Zerknęłam na niego jednym okiem. Od razu było widać, że czymś się stresuje. Pocierał nerwowo dłonie i od czasu do czasu przeczesywał włosy palcami. Triki nerwowe towarzyszyły mu od początku tego zajścia. Mimo to cierpliwie czekałam na słowa Carlosa. Nie miałam zamiaru go do niczego zmuszać. To był tylko i wyłącznie jego wybór, czy zaufa mi na tyle, by mógł podzielić się ze mną swoimi obawami. Chociaż moja ciekawość rosła z każdą minioną sekundą. Próbowałam skrzyczeć się w umyśle za to. Powinnam uszanować każdą decyzję szefa.

— Czy zrobiłem to ze względu na ciebie? — powtórzył moje wcześniejsze rozterki, co jeszcze bardziej wzbudziło we mnie napięcie. W tym samym czasie odwróciliśmy głowy i zatopiliśmy się we własnych spojrzeniach. — Tak i nie. Od dawna chciałem to zrobić. Była dla mnie kulą u nogi. Byłem z nią dla przyjemności, jednak to nie główny powód.

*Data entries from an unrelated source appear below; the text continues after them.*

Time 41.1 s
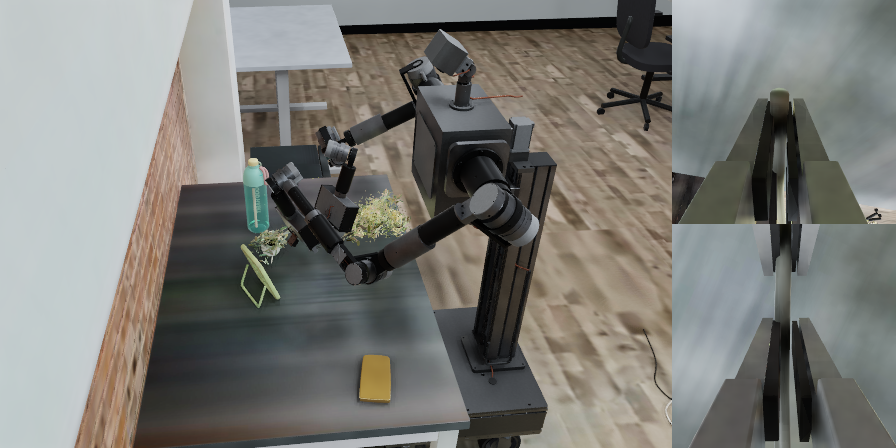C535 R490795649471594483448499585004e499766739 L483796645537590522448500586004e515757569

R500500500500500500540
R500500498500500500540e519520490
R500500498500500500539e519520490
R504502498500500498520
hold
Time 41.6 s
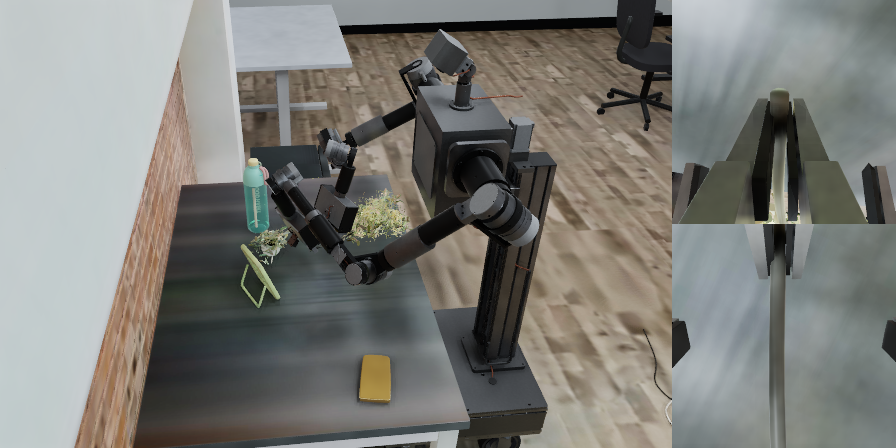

Poczułam ukłucie w piersi. Był z nią dla przyjemności. Wszyscy wiedzą, co to oznacza. Seks bez zobowiązań. W pewnym sensie przypominało mi to dawną mnie, ale to wydawało się być skomplikowane. Po co z nią zrywał skoro czerpał z tego przyjemność? Odrażała mnie myśl, że Carlos sypiał z tą diablicą. Miałam pojęcie, że już to robili i to nie raz, lecz brzydziłam się ich wspólnym widokiem. Wręcz chciało mi się wymiotować, kiedy ich razem widziałam.

— Mój ojciec, którego już zdążyłaś poznać, dał mi wybór. Powiedzmy, że spieprzyłem parę rzeczy w życiu, nie byłem wzorowym synem. Około rok temu przeprowadziliśmy się z Madrytu do Londynu, gdzie wychowała się moja matka. — opowiadał spiętym głosem. Uważnie przysłuchiwałam się chłopakowi i analizowałam kolejne zdania w głowie. — Wtedy ojciec postawił mi ultimatum. Związek ze Stellą i studia albo koniec z kasą. Nie myśl sobie, że zgodziłem się na wieczne tortury przez pieniądze. Absolutnie nie.

Uśmiechnął się pod nosem ponuro. Co chciał mi tym przekazać? Powoli sklejałam kawałki jego wypowiedzi w całość. Ale mimo to czegoś brakowało... Jednego, naistotniejszego puzzla.